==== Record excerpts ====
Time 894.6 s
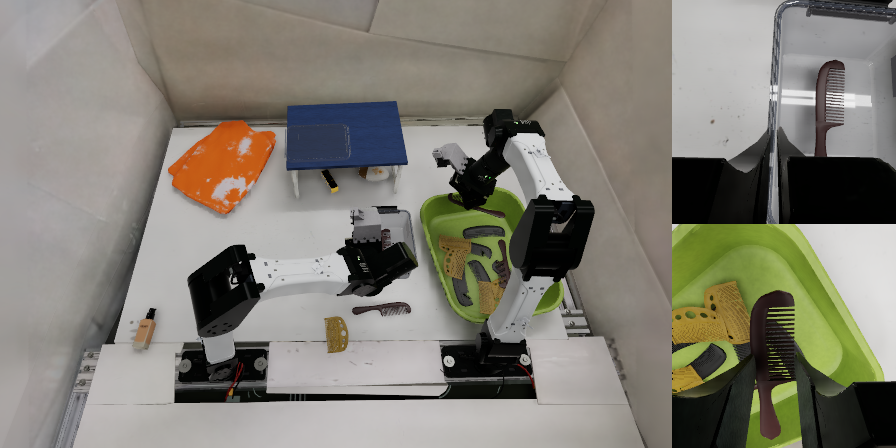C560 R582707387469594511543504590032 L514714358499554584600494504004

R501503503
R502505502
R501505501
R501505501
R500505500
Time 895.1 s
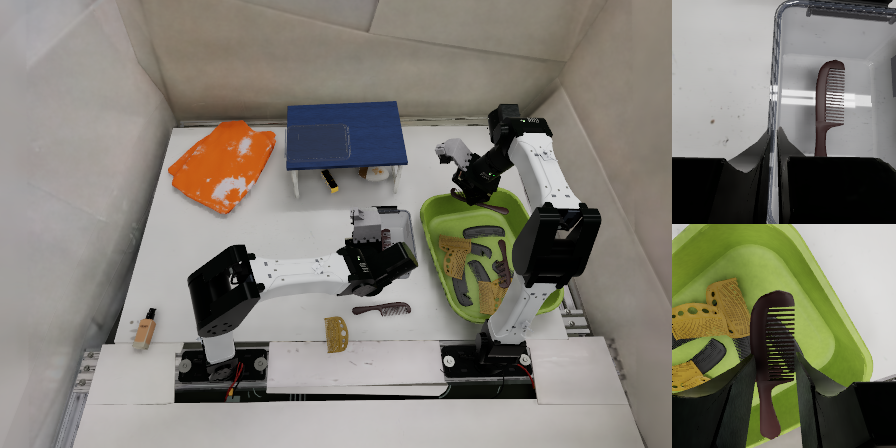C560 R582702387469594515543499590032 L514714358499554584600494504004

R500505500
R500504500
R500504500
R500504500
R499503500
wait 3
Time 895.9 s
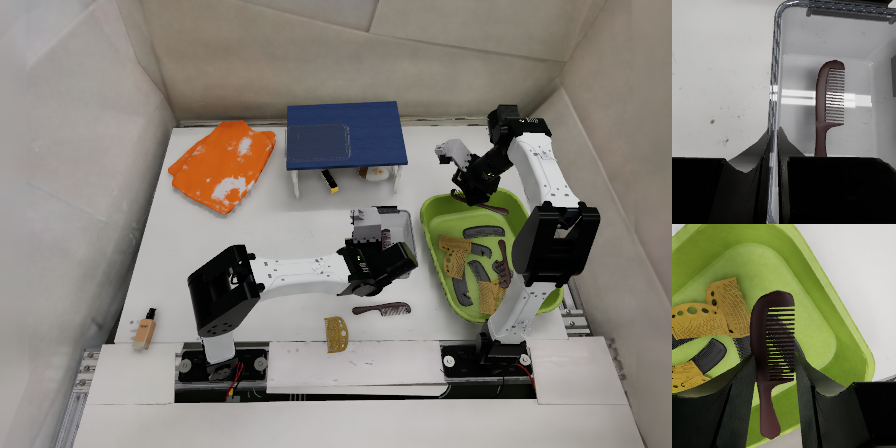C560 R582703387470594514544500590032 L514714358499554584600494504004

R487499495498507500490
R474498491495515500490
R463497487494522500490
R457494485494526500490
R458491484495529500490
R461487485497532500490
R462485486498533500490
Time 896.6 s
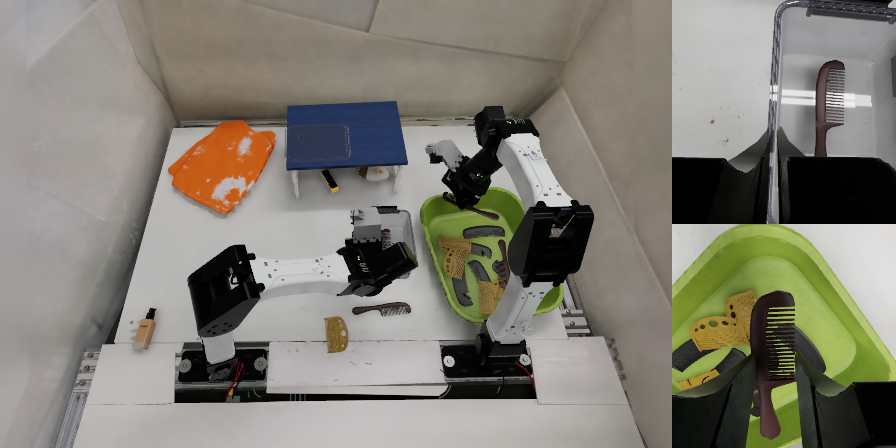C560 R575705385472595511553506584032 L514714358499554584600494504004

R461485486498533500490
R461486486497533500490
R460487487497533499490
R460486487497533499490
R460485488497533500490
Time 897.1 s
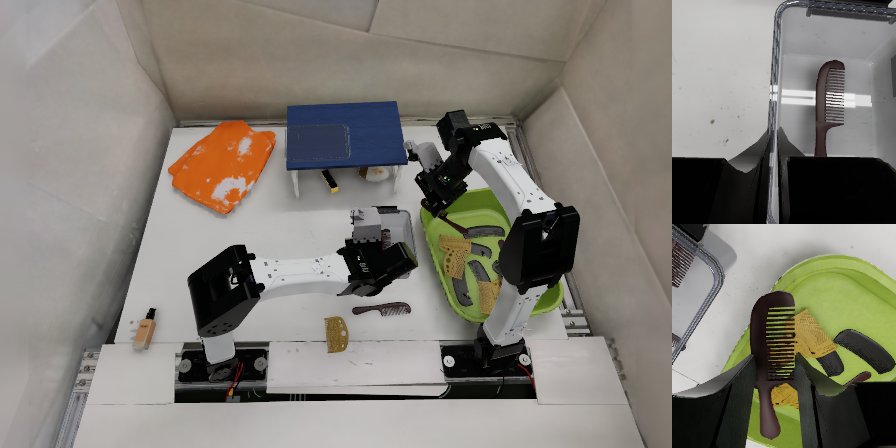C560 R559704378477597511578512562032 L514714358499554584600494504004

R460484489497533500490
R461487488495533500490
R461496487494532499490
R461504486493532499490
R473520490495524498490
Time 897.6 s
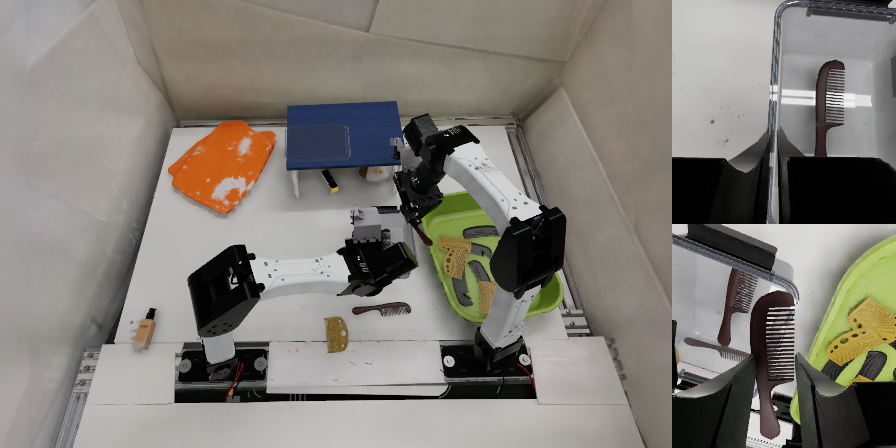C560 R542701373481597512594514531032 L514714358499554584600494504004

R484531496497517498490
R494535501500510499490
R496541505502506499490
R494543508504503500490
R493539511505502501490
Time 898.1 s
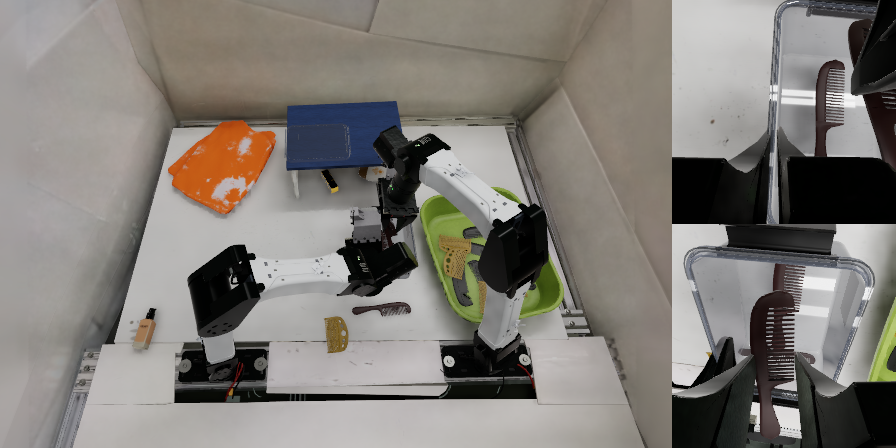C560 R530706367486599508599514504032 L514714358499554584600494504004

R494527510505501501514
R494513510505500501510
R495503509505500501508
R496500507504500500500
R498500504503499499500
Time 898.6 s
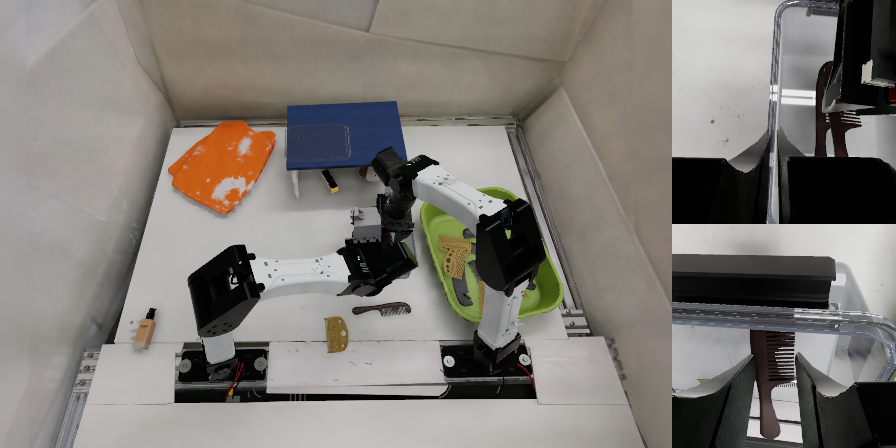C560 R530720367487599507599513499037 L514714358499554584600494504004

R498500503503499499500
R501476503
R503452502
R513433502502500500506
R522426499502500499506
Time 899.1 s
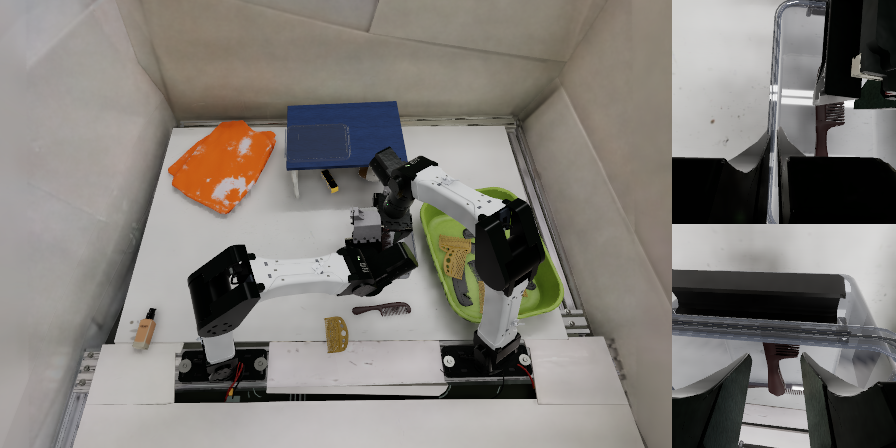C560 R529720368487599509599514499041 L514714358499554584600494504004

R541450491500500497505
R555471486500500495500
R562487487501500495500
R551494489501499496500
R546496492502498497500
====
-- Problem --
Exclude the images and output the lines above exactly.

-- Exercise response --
Time 894.6 s
C560 R582707387469594511543504590032 L514714358499554584600494504004

R501503503
R502505502
R501505501
R501505501
R500505500
Time 895.1 s
C560 R582702387469594515543499590032 L514714358499554584600494504004

R500505500
R500504500
R500504500
R500504500
R499503500
wait 3
Time 895.9 s
C560 R582703387470594514544500590032 L514714358499554584600494504004

R487499495498507500490
R474498491495515500490
R463497487494522500490
R457494485494526500490
R458491484495529500490
R461487485497532500490
R462485486498533500490
Time 896.6 s
C560 R575705385472595511553506584032 L514714358499554584600494504004

R461485486498533500490
R461486486497533500490
R460487487497533499490
R460486487497533499490
R460485488497533500490
Time 897.1 s
C560 R559704378477597511578512562032 L514714358499554584600494504004

R460484489497533500490
R461487488495533500490
R461496487494532499490
R461504486493532499490
R473520490495524498490
Time 897.6 s
C560 R542701373481597512594514531032 L514714358499554584600494504004

R484531496497517498490
R494535501500510499490
R496541505502506499490
R494543508504503500490
R493539511505502501490
Time 898.1 s
C560 R530706367486599508599514504032 L514714358499554584600494504004

R494527510505501501514
R494513510505500501510
R495503509505500501508
R496500507504500500500
R498500504503499499500
Time 898.6 s
C560 R530720367487599507599513499037 L514714358499554584600494504004

R498500503503499499500
R501476503
R503452502
R513433502502500500506
R522426499502500499506
Time 899.1 s
C560 R529720368487599509599514499041 L514714358499554584600494504004

R541450491500500497505
R555471486500500495500
R562487487501500495500
R551494489501499496500
R546496492502498497500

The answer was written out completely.